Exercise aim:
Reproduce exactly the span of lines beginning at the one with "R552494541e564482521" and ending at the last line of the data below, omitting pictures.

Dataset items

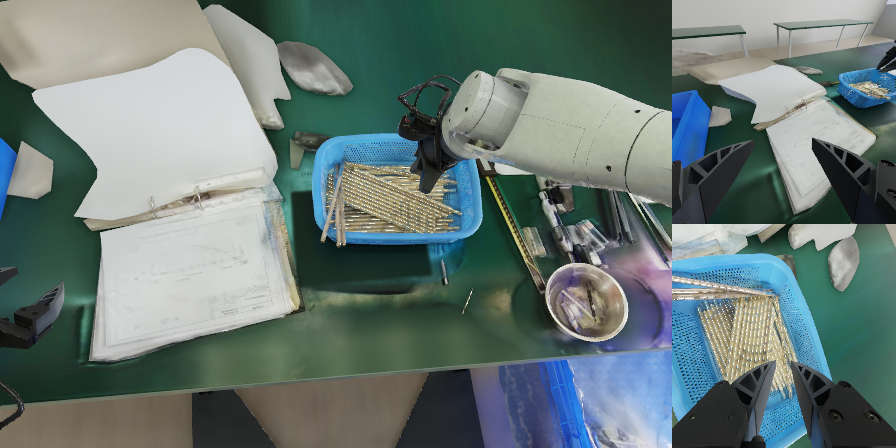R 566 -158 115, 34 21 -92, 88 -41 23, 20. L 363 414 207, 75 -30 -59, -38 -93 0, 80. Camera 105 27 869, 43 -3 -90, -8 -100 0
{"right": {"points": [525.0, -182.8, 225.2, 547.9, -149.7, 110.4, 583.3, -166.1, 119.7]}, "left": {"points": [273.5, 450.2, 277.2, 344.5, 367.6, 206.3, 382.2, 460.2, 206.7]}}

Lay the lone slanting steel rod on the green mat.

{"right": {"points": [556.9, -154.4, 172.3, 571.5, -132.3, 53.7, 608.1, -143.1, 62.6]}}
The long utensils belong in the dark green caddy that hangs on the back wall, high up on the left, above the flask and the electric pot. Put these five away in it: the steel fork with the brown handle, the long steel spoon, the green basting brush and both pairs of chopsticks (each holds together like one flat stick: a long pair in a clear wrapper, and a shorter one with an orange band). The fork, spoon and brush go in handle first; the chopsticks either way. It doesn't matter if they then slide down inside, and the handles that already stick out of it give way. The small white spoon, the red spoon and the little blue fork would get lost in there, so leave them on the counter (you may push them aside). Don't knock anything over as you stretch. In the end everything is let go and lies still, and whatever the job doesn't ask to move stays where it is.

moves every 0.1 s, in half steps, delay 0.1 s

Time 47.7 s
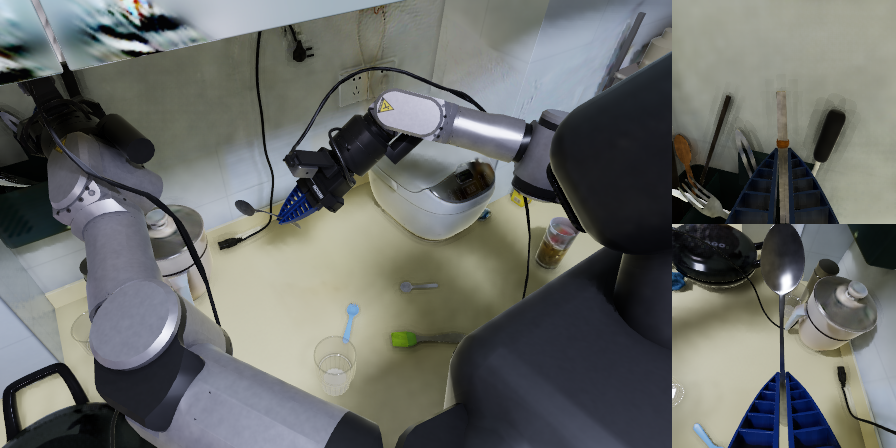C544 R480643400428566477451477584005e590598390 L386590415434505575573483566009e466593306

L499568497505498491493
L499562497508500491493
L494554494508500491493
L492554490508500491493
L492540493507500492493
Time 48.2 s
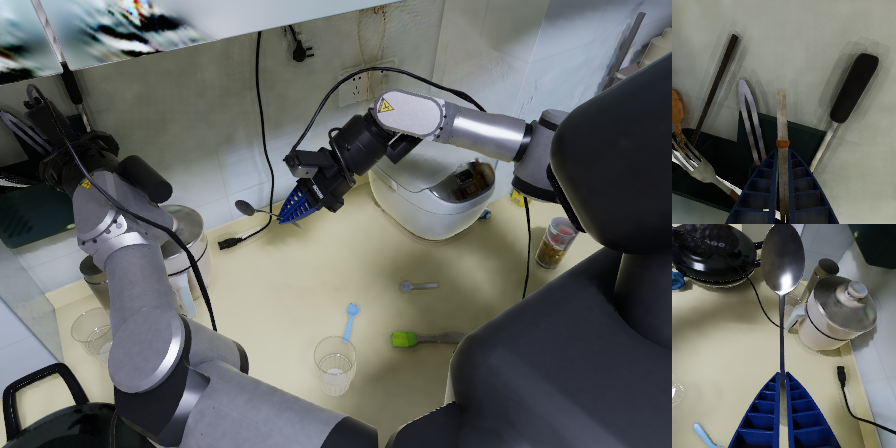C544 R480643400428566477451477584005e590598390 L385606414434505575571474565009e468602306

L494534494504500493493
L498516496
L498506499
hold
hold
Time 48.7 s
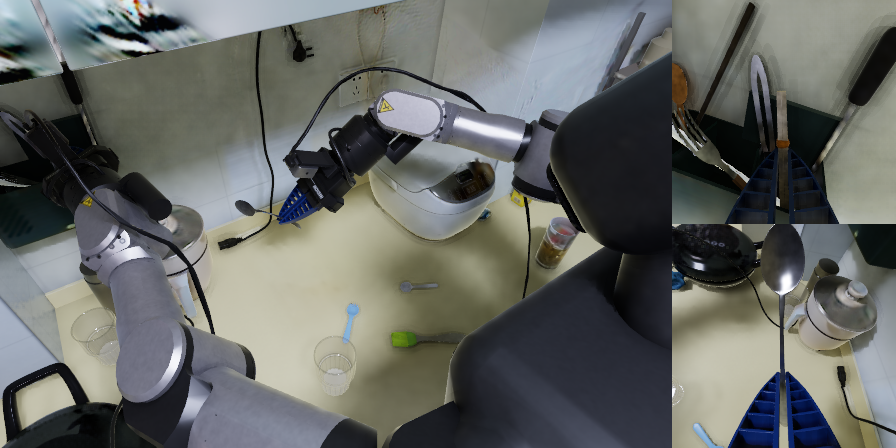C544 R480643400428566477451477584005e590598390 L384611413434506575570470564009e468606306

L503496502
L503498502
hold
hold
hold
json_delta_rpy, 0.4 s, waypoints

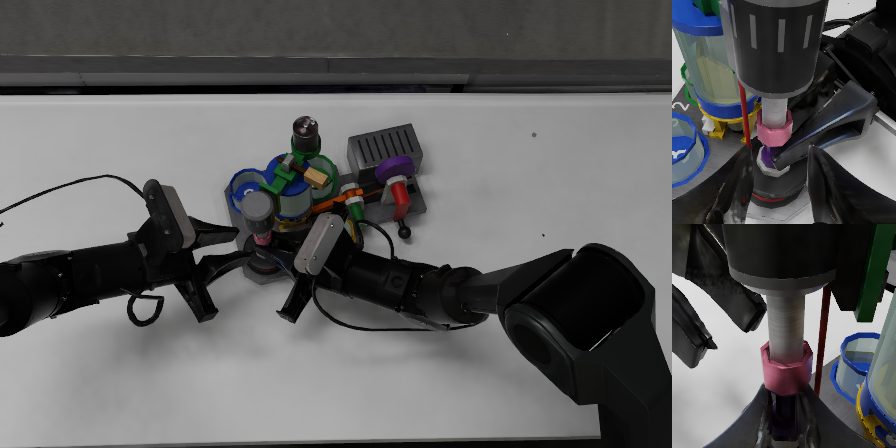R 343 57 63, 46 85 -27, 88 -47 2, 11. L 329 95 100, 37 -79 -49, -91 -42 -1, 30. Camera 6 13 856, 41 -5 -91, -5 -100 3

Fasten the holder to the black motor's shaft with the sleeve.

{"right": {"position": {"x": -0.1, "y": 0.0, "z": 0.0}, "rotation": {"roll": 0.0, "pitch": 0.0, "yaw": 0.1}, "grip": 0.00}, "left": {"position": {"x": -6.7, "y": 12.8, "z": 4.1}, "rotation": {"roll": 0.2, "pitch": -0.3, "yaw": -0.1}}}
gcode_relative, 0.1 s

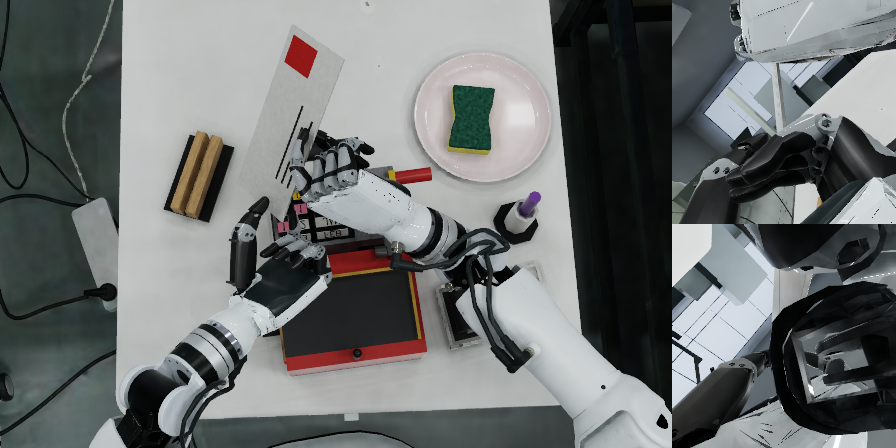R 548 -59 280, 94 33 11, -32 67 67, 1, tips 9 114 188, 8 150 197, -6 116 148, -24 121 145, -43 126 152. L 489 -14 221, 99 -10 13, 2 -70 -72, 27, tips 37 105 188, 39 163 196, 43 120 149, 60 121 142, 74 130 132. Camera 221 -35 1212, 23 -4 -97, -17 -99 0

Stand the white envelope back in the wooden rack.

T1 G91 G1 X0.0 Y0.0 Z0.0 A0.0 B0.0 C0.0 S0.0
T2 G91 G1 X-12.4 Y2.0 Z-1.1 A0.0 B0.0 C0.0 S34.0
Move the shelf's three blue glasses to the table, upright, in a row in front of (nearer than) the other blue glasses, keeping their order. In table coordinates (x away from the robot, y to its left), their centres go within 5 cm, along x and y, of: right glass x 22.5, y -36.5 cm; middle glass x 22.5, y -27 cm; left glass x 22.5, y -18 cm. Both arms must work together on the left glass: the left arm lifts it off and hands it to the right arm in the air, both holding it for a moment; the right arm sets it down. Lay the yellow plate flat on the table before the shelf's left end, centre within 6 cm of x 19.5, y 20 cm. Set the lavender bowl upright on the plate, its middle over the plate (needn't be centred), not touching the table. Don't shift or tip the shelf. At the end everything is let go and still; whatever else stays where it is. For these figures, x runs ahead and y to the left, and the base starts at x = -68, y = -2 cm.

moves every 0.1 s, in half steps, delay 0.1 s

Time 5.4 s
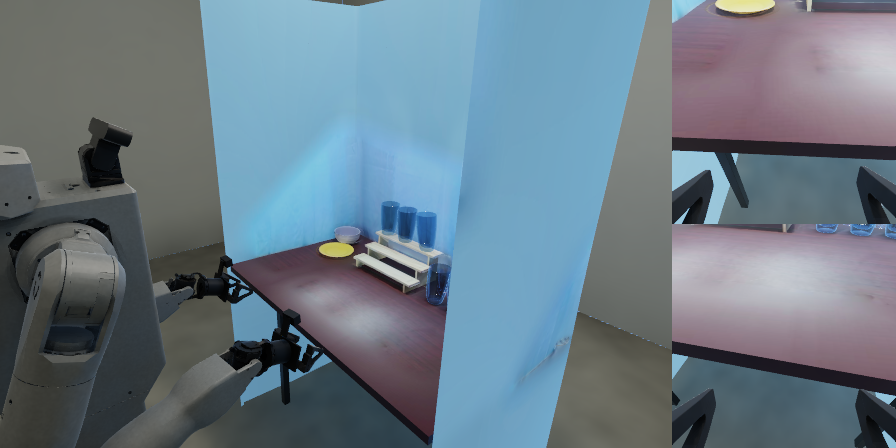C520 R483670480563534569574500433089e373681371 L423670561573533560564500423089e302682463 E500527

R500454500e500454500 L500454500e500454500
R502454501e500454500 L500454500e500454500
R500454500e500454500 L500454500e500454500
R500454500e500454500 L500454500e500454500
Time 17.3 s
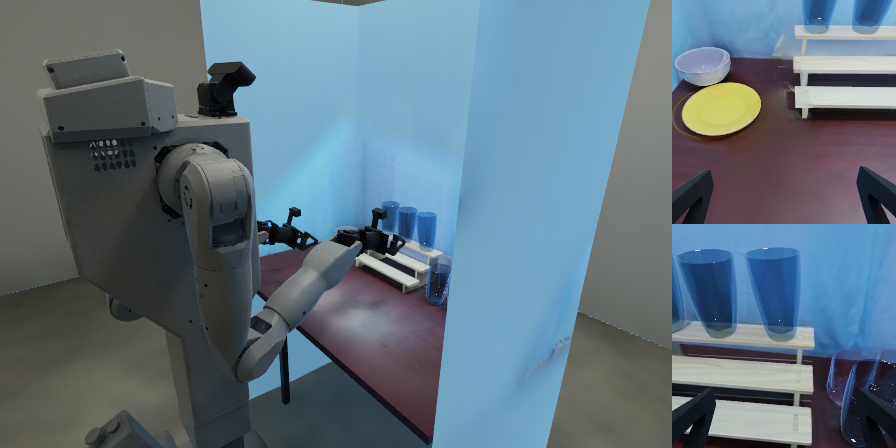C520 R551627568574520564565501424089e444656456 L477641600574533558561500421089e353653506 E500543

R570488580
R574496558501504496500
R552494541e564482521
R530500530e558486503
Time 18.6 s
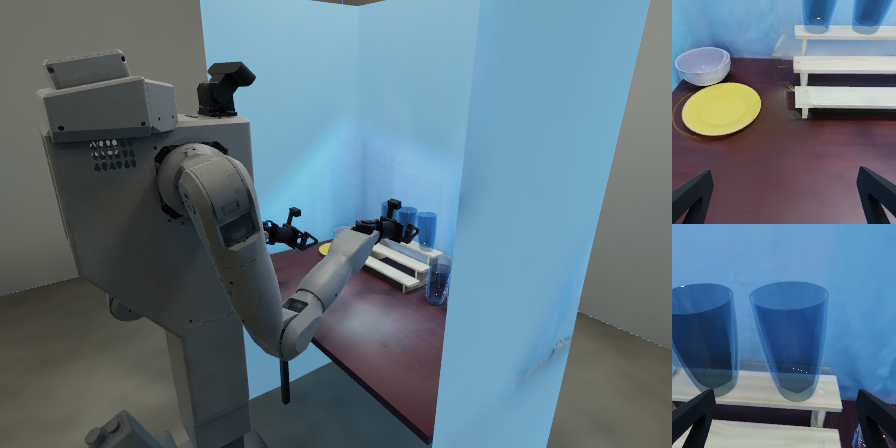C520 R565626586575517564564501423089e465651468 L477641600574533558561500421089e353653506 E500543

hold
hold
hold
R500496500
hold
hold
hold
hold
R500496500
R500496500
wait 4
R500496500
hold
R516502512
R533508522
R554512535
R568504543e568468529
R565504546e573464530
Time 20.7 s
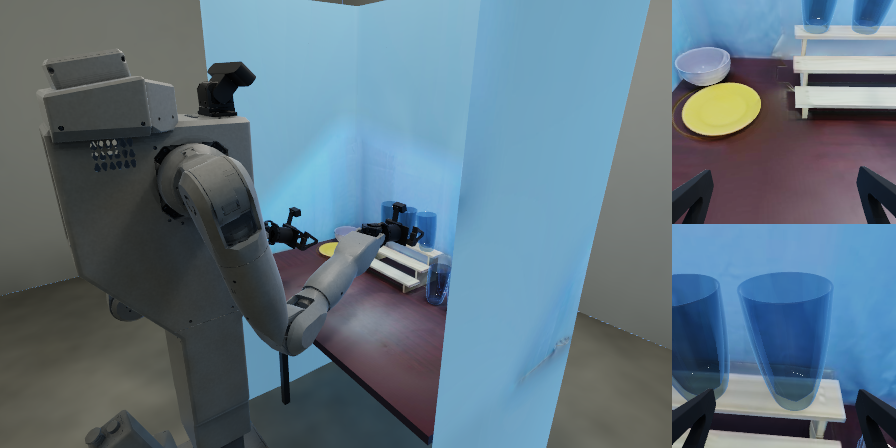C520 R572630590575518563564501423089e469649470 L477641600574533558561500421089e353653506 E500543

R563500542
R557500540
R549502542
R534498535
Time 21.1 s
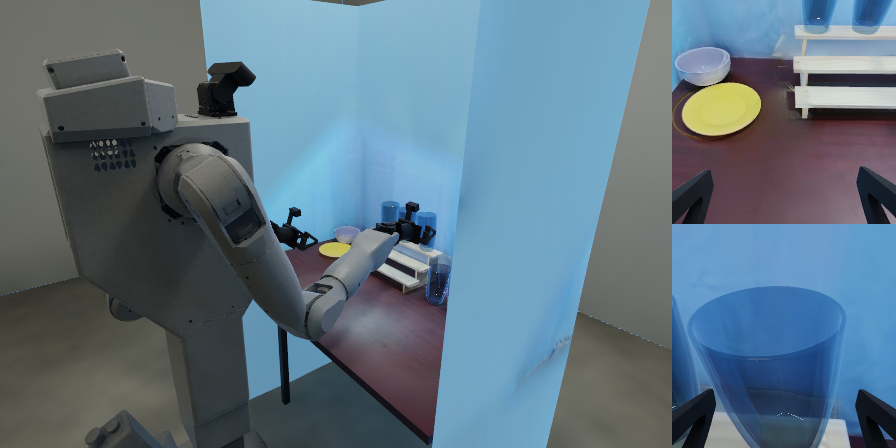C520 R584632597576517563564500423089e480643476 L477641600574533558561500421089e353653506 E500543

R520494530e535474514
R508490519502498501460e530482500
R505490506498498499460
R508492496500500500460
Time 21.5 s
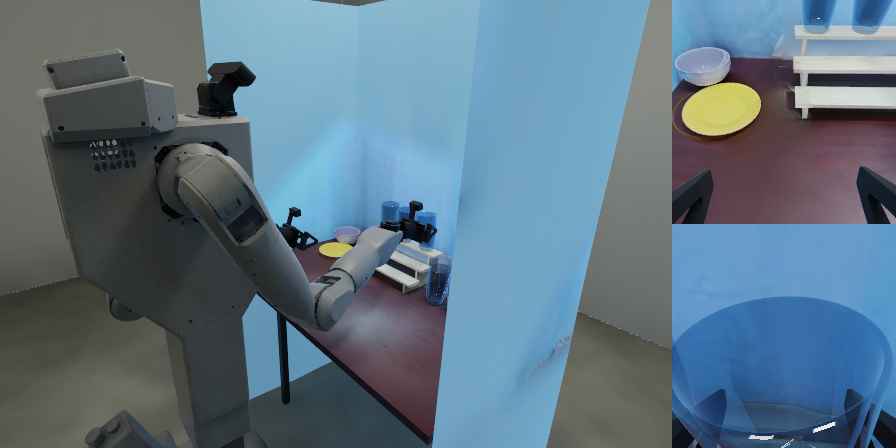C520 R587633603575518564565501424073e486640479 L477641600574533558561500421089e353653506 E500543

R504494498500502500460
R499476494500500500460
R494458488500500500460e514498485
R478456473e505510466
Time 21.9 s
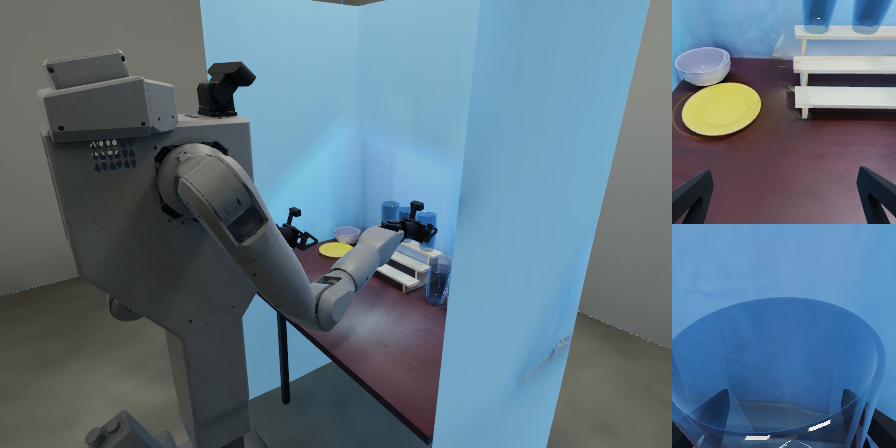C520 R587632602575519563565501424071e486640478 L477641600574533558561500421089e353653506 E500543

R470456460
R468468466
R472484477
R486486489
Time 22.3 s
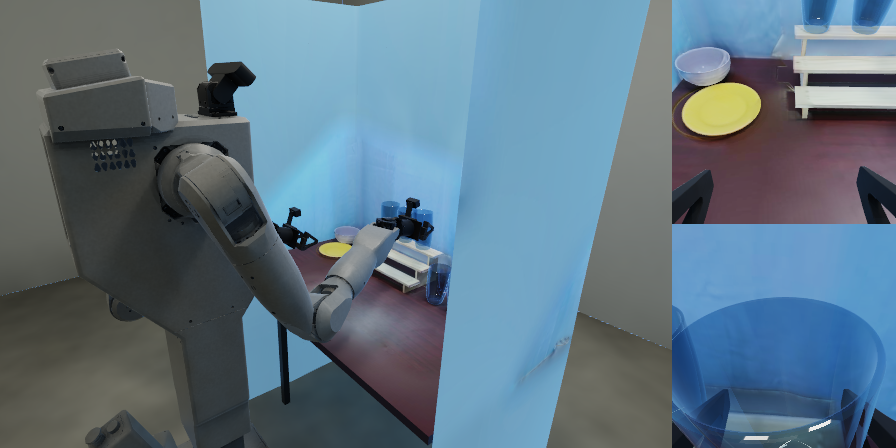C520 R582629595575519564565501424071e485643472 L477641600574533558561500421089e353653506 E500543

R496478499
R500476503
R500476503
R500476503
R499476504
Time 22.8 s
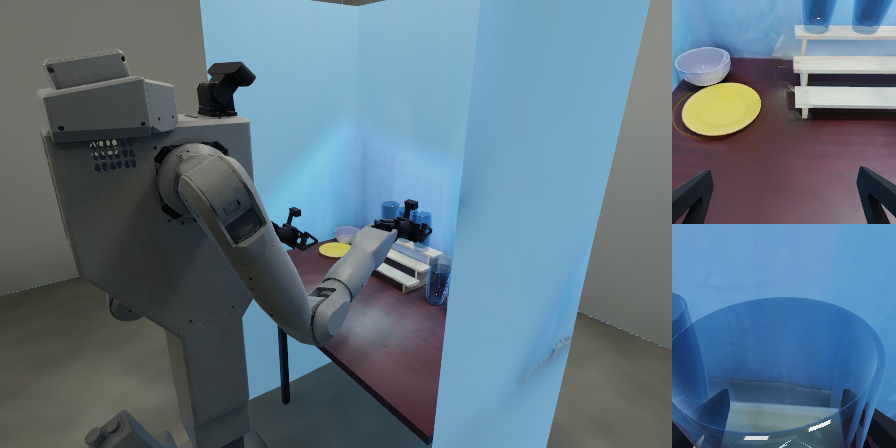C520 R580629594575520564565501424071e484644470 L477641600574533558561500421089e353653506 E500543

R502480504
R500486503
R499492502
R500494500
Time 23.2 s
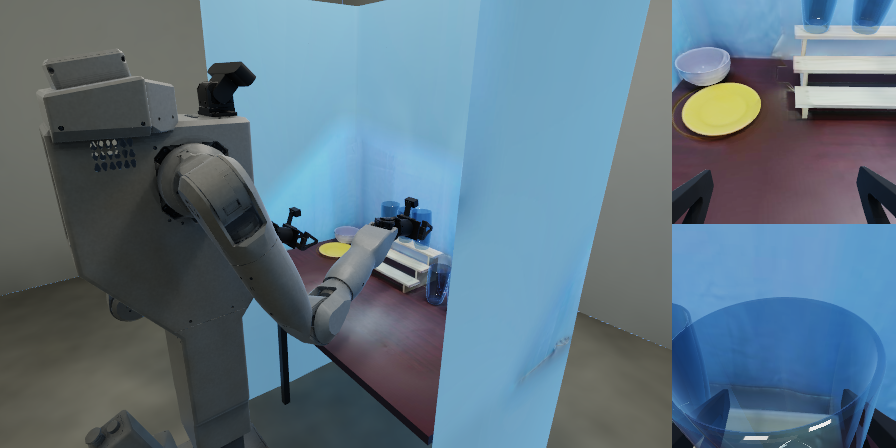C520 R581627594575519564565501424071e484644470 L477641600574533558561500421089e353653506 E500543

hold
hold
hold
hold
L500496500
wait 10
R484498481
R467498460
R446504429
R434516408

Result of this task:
R552494541e564482521
R530500530e558486503
Time 18.6 s
C520 R565626586575517564564501423089e465651468 L477641600574533558561500421089e353653506 E500543

hold
hold
hold
R500496500
hold
hold
hold
hold
R500496500
R500496500
wait 4
R500496500
hold
R516502512
R533508522
R554512535
R568504543e568468529
R565504546e573464530
Time 20.7 s
C520 R572630590575518563564501423089e469649470 L477641600574533558561500421089e353653506 E500543

R563500542
R557500540
R549502542
R534498535
Time 21.1 s
C520 R584632597576517563564500423089e480643476 L477641600574533558561500421089e353653506 E500543

R520494530e535474514
R508490519502498501460e530482500
R505490506498498499460
R508492496500500500460
Time 21.5 s
C520 R587633603575518564565501424073e486640479 L477641600574533558561500421089e353653506 E500543

R504494498500502500460
R499476494500500500460
R494458488500500500460e514498485
R478456473e505510466
Time 21.9 s
C520 R587632602575519563565501424071e486640478 L477641600574533558561500421089e353653506 E500543

R470456460
R468468466
R472484477
R486486489
Time 22.3 s
C520 R582629595575519564565501424071e485643472 L477641600574533558561500421089e353653506 E500543

R496478499
R500476503
R500476503
R500476503
R499476504
Time 22.8 s
C520 R580629594575520564565501424071e484644470 L477641600574533558561500421089e353653506 E500543

R502480504
R500486503
R499492502
R500494500
Time 23.2 s
C520 R581627594575519564565501424071e484644470 L477641600574533558561500421089e353653506 E500543

hold
hold
hold
hold
L500496500
wait 10
R484498481
R467498460
R446504429
R434516408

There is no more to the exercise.